MASS MULTIPLICATION OF TRICHODERMA VIIRIDE BY USING SUBMERGERED METHOD
Submerged fermentation is the techniques of cultivation of microorganism in liquid broth which breaks down the nutrient to release the desired bio-active compound into solution. In this method, selected microorganism are grown in closed vessels containing a broth rich in nutrients and high concentration of oxygen. In SmF substrate are utilized quite rapidly hence need to be constantly replaced or supplemented with nutrients
Material:-
Potato Dextrose Broth
Trichoderma viride strain
Procedure:
- Take approximately 4 potatoes and weigh it .
- Wash it and boil and remove peels and oven dry it at 60 degree for 4-5 hours .
- After drying , grind it using grinder and make fine powder .

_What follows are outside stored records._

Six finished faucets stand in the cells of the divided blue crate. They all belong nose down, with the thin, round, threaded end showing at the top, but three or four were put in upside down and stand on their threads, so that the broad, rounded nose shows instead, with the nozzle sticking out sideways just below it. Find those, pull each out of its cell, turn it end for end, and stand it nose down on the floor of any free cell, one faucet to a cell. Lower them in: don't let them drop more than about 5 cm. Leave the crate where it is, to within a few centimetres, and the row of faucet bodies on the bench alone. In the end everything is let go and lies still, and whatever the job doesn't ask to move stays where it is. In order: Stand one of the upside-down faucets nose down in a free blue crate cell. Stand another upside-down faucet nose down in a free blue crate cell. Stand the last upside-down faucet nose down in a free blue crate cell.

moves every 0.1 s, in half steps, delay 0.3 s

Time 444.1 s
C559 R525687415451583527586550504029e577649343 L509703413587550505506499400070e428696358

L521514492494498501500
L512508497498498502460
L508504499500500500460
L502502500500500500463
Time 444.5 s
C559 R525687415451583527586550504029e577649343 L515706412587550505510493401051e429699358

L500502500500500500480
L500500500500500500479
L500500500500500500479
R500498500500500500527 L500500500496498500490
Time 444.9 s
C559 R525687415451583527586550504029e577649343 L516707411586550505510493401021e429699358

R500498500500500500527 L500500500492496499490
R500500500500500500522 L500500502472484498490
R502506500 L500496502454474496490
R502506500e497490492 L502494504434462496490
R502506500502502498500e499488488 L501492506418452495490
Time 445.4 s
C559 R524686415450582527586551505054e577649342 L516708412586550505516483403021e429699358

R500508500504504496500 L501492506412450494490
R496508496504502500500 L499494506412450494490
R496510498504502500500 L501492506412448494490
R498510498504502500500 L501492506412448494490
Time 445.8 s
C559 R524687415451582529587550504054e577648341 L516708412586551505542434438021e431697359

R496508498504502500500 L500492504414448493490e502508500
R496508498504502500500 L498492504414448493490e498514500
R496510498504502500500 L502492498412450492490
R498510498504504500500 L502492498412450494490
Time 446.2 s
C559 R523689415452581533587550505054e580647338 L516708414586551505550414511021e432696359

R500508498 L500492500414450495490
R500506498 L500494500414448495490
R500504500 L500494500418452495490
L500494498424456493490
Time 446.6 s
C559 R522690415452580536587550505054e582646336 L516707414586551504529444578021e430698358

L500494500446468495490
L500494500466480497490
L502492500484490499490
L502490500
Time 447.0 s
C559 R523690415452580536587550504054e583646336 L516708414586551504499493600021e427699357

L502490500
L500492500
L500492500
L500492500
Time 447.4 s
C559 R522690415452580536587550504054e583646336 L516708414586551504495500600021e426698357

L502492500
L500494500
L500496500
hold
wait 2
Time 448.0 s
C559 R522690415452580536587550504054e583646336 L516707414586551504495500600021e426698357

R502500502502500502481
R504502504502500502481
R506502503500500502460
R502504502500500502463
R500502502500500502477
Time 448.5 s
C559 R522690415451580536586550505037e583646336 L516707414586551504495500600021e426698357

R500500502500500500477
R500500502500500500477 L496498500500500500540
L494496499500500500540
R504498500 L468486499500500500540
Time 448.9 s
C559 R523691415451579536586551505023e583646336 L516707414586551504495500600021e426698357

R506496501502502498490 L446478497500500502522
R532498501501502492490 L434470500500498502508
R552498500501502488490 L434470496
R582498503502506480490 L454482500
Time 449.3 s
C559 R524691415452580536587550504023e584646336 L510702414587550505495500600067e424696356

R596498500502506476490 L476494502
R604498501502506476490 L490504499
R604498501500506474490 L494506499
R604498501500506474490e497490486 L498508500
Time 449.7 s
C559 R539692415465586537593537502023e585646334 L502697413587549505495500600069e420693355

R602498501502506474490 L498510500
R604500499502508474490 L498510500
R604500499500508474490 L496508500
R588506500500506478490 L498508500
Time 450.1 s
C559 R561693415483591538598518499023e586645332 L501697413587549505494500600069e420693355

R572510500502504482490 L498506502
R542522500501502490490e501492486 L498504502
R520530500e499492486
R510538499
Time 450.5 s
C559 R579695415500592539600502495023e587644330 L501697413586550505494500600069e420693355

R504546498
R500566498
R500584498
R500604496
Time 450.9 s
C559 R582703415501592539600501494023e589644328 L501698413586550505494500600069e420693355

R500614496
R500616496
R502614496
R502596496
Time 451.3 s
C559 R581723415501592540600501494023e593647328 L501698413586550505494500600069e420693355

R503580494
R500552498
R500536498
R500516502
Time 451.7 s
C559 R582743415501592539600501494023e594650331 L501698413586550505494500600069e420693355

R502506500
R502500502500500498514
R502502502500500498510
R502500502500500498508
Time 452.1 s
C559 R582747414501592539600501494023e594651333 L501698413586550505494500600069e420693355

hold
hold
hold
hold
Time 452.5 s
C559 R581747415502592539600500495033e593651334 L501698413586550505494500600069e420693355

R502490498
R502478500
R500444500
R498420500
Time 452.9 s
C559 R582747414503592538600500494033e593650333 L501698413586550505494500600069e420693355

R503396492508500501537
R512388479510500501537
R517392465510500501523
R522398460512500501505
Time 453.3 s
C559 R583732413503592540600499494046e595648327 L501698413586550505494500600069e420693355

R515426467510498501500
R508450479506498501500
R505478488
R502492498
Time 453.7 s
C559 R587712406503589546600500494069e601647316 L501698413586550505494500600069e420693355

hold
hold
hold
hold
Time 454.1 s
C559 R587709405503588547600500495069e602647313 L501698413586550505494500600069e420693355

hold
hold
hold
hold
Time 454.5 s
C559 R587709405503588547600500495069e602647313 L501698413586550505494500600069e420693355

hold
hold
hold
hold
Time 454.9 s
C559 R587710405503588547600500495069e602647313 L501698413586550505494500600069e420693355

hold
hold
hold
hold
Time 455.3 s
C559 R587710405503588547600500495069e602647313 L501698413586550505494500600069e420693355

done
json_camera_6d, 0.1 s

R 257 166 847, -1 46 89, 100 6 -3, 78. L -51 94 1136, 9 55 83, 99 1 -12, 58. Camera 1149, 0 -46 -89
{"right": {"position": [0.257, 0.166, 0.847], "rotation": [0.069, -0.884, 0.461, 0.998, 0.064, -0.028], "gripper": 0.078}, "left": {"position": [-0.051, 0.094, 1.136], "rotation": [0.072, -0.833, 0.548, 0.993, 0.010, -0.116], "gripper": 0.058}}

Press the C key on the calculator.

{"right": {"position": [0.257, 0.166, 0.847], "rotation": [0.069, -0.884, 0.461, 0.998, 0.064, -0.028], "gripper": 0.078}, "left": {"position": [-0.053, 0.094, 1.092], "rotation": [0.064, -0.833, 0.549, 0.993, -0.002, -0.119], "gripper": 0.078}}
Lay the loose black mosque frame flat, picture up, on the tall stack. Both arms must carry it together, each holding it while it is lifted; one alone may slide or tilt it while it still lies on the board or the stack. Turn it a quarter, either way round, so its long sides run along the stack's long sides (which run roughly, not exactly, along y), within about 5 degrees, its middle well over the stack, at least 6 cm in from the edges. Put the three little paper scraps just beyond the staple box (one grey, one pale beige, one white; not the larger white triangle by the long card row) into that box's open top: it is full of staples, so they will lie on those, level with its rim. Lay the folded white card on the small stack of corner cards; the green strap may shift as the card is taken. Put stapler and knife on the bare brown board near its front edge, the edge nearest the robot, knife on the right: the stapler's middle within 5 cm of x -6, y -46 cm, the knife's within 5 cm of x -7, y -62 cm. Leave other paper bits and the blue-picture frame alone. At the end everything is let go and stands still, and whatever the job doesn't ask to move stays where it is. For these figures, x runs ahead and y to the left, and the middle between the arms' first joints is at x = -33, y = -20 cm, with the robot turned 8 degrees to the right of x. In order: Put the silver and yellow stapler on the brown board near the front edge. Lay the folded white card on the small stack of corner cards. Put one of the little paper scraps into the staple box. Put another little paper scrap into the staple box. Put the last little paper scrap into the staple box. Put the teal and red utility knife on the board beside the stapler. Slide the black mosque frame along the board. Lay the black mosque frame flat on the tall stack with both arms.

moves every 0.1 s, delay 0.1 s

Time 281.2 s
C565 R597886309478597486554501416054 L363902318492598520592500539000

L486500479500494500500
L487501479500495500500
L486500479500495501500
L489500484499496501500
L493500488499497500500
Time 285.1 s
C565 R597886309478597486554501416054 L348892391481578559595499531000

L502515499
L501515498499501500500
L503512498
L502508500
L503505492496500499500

- Add 50 g of potato infusion powder to 200 ml D/W.
- Add 10 g of dextrose to it . And your broth is ready .
- Then we add Trichoderma viride strain in broth and keep it on rotary shaker for 5/6 days.
After 5-6 days. This liquid broth was used for field trials in Vigyan Ashram.
Date:-15/10/2021
Calculation Of CFU of Trichoderma viride powder by using powder.
What is CFU?
A colony-forming unit (CFU,)is a unit used in microbiology to estimate the number of viable bacteria or fungal cells in a sample. . The visual appearance of a colony in a cell culture requires significant growth, and when counting colonies it is uncertain if the colony arose from one cell or a group of cells.
10 test-tube were prepared using serial dilution technique by using Trichoderma viride powder .
10-8 , 10-9 , 10-10 dilutions were spread on sterile PDA agar plates . these plates were incubated for 72-96 hours for optimum growth
After 4 days optimum growth was observed and CFU count was taken by using colony counter .
The CFU/ml can be calculated using the formula
CFU/ml = (no. of colonies x dilution factor) / volume of culture plate.
CFU count of Trichoderma viride powder is 2.5 x 1012.
Date:-18/10/2021
Mix well talcum powder powder for final product of Trichoderma viride .100 gm Trichoderma viride powder is mixed in 900 gm talcum powder to make it 1 kg .
In house strain Trichoderma :-
So, 350 gm of Trichoderma powder is mixed in 3150 gm talcum powder is mix and make it 3.5 kg of Trichoderma powder by using in house strain in Vigyan Ashram.
Trichoderma viride : –
So, 1650 gm of Trichoderma viride powder is mixed in 14850 gm talcum powder is mixed and make it 16.5 kg Trichoderma viride powder. And 500 gm of Trichoderma viride powder was ready when we will add 4500 gm of talcum powder then we will got 5 kg Trichoderma viride powder.
- Total 20 kg Trichoderma viride powder was ready.